The waiter brought the bottle of wine, giving me the first sip to try. The wine was aromatic and fragrant with notes of dark cherries and wood. I let myself smell it for a moment or two to take refuge in the glass and think about what I was going to say next.
“Why do you want to know? For what? I don’t want to talk about him. No ahora.”
“What should we talk about?”
I took the wine to my lips again and I savored the aroma of plums.
“Let’s talk about how you’re doing. You talk about yourself a lot but I guess I can always hear a little more.” Rafa smiled. I looked around at the tables, I wondered if the girl that had once been so in love with Rafa, whose legs trembled before she saw him, would have believed this. Ten years later in one of the most expensive restaurants of the city, the two of them having dinner together but apart from each other. I smiled to hide what I was thinking.
“Everything’s shit,” I said. Taking a large gulp of wine. “Mamá hates me. I don’t have the heart to sell the restaurant and I think I’m seeing my grandma at the house.”

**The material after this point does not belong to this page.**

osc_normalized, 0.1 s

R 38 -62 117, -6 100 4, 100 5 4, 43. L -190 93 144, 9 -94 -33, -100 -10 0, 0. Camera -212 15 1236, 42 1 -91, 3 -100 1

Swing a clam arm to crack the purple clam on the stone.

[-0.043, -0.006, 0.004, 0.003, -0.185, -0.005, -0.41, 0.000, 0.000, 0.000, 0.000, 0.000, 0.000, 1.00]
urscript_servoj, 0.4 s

“What do you mean?” I realized Rafa hadn’t touched his wine.
“Why are you not drinking?”
“What are you talking about? What do you mean about seeing your grandma? You mean like a ghost?” He asked quickly, almost letting himself run out of breath. He took a little sip of wine. Rafa was not a big drinker. Another detail I learned about him that day.
“I saw her in what I thought was a dream. And there’s this notebook.”

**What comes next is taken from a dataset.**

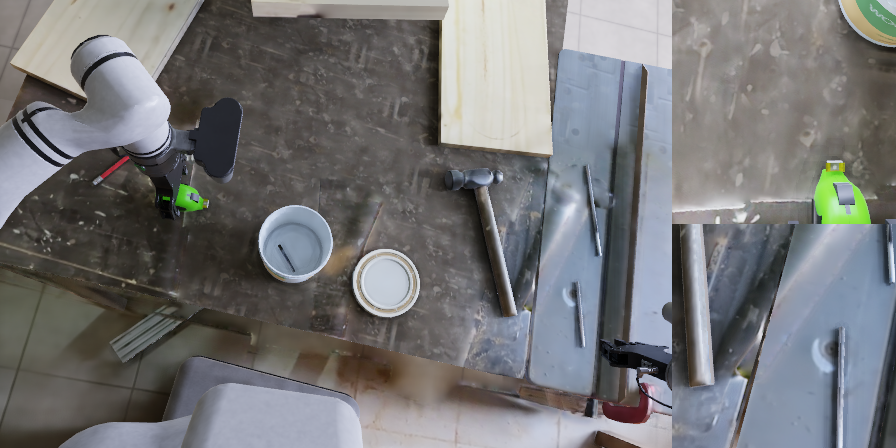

“Vi, what?” Rafa took a sip of wine. “What are you saying? Have you talked about this with anyone else?” Rafa asked in a grave voice. I wondered if he used this voice with his patients too.
“Just you.”
“Mi Mamá believes in this stuff too. She tells me about relatives that appear to her in dreams all the time. She tells me that they need her to do something for them. Sometimes she says that they visit her because they’re lonely. Do you think Doña Emilia is lonely?”
“No.” I said with a certainty that surprised me. “I think she wants to talk to me. To tell me stuff. There’s stuff I want to tell her too.” Did I really believe this? I looked at Rafa from across the table.
The waiter brought the peppers to the table on a black stone plate. The green of the peppers contrasted with the darkness of the restaurant.
“Do you even believe me? Are you just entertaining me because you feel sorry for me?”
Rafa laughed.
“I believe you. I believe Mami when she tells me about this stuff too. Doña Emilia was a really strong-minded woman. If she wanted to talk to you even after she was dead, I believe that she would be able to. That woman could do anything she wanted.”
I smiled that Rafa could articulate such nice words about a woman who had sent me away so we couldn’t be together. It seemed so long ago now. All of it. So much so that I felt that I could reach my hand and put it on top of his. That I could touch him. It was all ridiculous. Time was ridiculous. I was angry at myself for being so paralyzed over something that had stopped us so much already.
So, I laughed. I laughed first softly and then loudly, so much so that I think a couple of tables nearby turned to look at me. Rafa joined with a chuckle.
“You’re even crazier now than you were before.”
“It’s just all so . . . ” I exhaled. “I can’t believe it.”
Rafa’s eyes watered up. He laughed again and wiped one of his eyes with his index finger.
“I’m an idiot,” I said, with my eyes watered up too. Both our eyes were teary and we said nothing. We were used to leaving things unsaid.
He touched my shoulder. My skin burned.
“Hey, we’re here, cierto? That has to count, right? What do you want to eat? My treat. Maybe when you talk to your abuela you can see if she finally likes me.”
“She probably already knows,” I said, putting one of the peppers in my mouth and opening the menu again. “That woman knows everything.”